December 2016
Neil Creighton
dinecreighton@gmail.com
dinecreighton@gmail.com
I've always loved the outdoors. The young me lived in a child's paradise, the beautiful Lake Macquarie, a couple of hours north of Sydney. As an adult, I love touring on my bicycle and hiking. I also love the Romantic poets, Keats in particular. I'm besotted by the beauty of the Earth. I don't take it for granted. It seems a sacred place to me. My blog is http://windofflowers.blogspot.com.au/
Editor's Note: In his December submission letter to me, Neil wrote: "For December I submit two poems on the Earth. In "Temple" I celebrate its sacred beauty. "Can We Not Live Together?" is both lament and appeal. In 2014 I walked beside the magnificent Aletsch Glacier in Switzerland and saw how much it had retreated.
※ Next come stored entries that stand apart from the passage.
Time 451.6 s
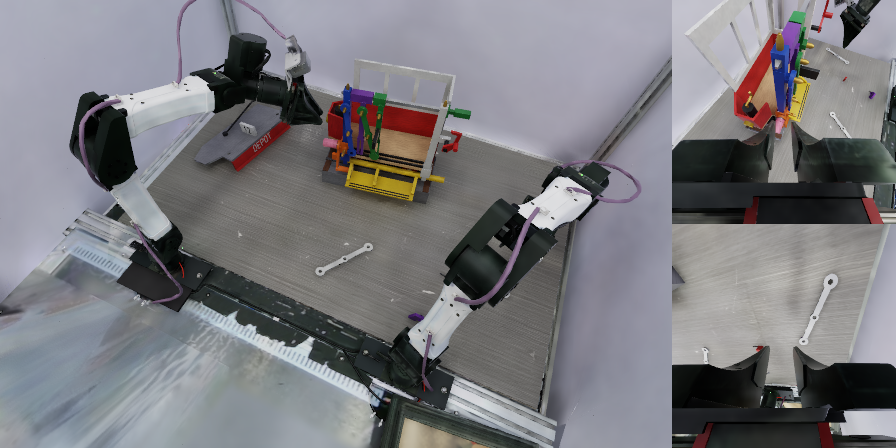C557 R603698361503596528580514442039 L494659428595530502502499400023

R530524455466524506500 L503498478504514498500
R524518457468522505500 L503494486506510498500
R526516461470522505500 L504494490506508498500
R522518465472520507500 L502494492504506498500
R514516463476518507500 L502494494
I was moved by the idea of how exploitative we humans are and our need to act to protect the earth, I believe the only home we will ever have. "Can We Not Live Together?" is the result of those days hiking."
Temple
The nave is fields of flowers,
the aisles are snow and forest trees,
the transept is rippling wind on grass,
the altar rivers, tides and seas,
the stairwells are mighty mountains
leading to the attic sky
and music effortlessly resounds
from wave, bird, storm and soft wind's sigh.
The floating dome is decorated
with endlessly changing hue
of billowing white, scudding grey,
or deep ethereal blue,
and fleetingly in east then west
comes a stained-glass blaze of light,
after which the dome transforms
into star-studded velvet night.
-First Published in "Prosopisia. An International Journal of Creative Writing".
Can We Not Live Together?
I gave you all, said "Come, lie with me,
gaze on me, caress me.
I give you life and beauty too-
all I have is yours to share
but please place me gently in your care.”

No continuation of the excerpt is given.